それから数週間のうちにフランチェスカの件は広く知れ渡った。その後、フランチェスカと母親のドロータは、そうした同意のないディープフェイクのポルノ写真に関する規制を求めるロビー活動を州レベルと連邦レベルの両方で開始した。2人は地元選出のトム・キーン共和党議員から招待を受けて、このほど連邦議会で行われたジョー・バイデン大統領の一般教書演説に出席したりもした。
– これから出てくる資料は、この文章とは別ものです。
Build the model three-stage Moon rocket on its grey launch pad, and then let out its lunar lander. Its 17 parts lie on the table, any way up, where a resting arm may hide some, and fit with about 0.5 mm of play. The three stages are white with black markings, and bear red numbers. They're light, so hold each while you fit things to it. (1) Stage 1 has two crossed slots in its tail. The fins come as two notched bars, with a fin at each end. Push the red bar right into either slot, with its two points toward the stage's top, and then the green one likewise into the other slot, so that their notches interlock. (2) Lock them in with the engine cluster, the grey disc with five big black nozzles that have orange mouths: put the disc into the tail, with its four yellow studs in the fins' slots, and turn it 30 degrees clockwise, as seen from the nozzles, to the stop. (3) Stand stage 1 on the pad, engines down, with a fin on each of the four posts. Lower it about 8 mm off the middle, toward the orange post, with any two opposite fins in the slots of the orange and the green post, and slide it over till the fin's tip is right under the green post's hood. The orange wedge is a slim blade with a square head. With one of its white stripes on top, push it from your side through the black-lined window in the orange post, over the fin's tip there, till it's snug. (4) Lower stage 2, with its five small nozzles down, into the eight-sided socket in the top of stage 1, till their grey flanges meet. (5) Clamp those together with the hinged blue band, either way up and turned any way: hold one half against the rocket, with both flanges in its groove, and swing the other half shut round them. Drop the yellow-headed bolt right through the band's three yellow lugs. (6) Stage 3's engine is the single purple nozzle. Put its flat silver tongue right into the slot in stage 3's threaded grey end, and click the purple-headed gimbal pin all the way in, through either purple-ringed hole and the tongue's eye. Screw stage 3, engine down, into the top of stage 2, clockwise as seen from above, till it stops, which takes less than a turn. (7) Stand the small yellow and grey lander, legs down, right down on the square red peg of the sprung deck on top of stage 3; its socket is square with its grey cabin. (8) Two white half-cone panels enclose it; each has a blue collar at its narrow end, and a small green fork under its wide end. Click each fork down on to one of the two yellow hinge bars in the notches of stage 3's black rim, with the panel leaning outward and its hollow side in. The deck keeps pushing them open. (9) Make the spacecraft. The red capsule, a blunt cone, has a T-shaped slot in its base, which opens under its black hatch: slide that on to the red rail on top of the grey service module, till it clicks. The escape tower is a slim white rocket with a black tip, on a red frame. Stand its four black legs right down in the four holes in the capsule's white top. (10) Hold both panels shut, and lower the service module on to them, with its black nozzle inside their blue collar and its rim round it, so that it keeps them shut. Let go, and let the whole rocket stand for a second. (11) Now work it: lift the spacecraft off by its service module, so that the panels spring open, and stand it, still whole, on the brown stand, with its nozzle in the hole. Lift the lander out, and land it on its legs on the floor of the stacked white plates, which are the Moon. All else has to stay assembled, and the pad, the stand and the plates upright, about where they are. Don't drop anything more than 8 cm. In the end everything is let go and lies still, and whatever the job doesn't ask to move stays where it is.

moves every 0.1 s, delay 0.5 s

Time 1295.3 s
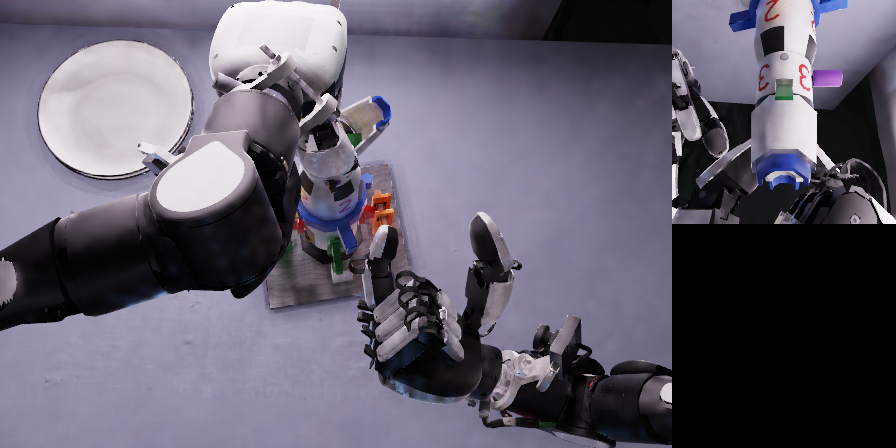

だがドロータがフォーブスに語ったところによると、事件から5カ月近くになろうとしているが、写真を拡散したとされるウェストフィールド高校の男子生徒たちは、そのうちの1人が1日停学となっただけで、何ら大きな処分を受けていないという。現在に至るまで、この男子生徒らはドロータやフランチェスカに直接連絡していないとも指摘した。

ドロータの説明によると、昨年10月20日にスクールカウンセラーがフランチェスカに、男子生徒4人がフランチェスカのディープフェイク写真を見たことを認めたと説明した。同様に被害を受けたウェストフィールドの同級生(名前は非公表)が、写真合成に関与したとされる男子生徒の1人を相手取って起こした訴訟によると、学校の副校長は被害を受けた女子生徒の母親に「この件について学校の事務室に呼び出された生徒の1人が、女子生徒のヌード写真を見たことを学校関係者に認めた」と話したという(男子生徒の弁護士、クリストファー・アダムスはフォーブスのコメント要請に応じなかった)。
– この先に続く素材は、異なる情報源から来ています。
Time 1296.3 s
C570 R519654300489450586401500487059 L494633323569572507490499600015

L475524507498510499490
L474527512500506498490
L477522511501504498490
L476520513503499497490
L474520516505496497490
ドロータによると、ディープフェイクのポルノ写真を作成したとされる男子生徒たちは全員、ニューヨーク市から西に約48kmのところにある同校に今も通っており、フランチェスカと同じ授業をいくつかとっているという。

「彼らは女子生徒たちがいる廊下を歩くべきではない」とドロータは話した。

ウェストフィールド公立学校の広報担当者であるメアリー・アン・マクガンは、フォーブスに寄せた電子メールで「生徒に関することは機密事項であるため、関与した生徒の数や処分についての具体的な詳細は明かせない」と述べ「学校側は学区の生徒行動規範に基づき、ただちに調査を行った」とも指摘した。

3月12日に公表された約3ページにわたる証言の文書で、ドロータは学校側への不満を説明。同日午後には連邦議会下院の小委員会でディープフェイクポルノの惨状について証言し「早急な立法措置」を求めた。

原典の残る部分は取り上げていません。